May 20, 2012
Sadia Ahmed and Robert Ewers Imperial College London used data on tree species distribution and price information on commercially valuable timber to develop the model. In aggregate, the areas with the highest value timber were in the northeastern and southeastern parts of the Brazilian Amazon, regions where forest is more easily exploited. The southwestern and western Amazon had the least valuable timber stocks, according to the model.
The findings are noteworthy because most road development in the Brazilian Amazon is the product of logging and logging roads are linked to subsequent deforestation. A separate study, published in 2006 by Greg Asner of the Carnegie Institution's Department of Global Ecology at Stanford University, found that logged areas near roads were two to four times more likely to be deforested than intact forests.
Ahmed and Ewers believe their model could help forecast future road developments, providing an opportunity for conservationists to target high risk areas before construction begins, reducing both logging and deforestation.

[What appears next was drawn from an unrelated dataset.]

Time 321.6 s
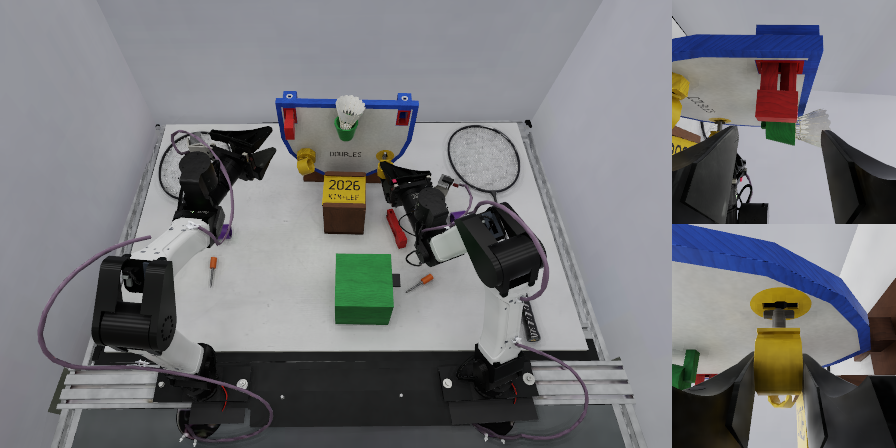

Map of timber value in the Amazon. Values range from low (US$17 per ha) to high (US$3150 per ha). Insets: (a) dark shading shows the spatial extent of the Brazilian Amazon within Brazil, including the state boundaries; (b) frequency distribution of timber values (US$/ha) in the Brazilian Amazon, calculated over 151,073,784 equal-area grid squares of area 0.25 sq km. Image and caption courtesy of the authors.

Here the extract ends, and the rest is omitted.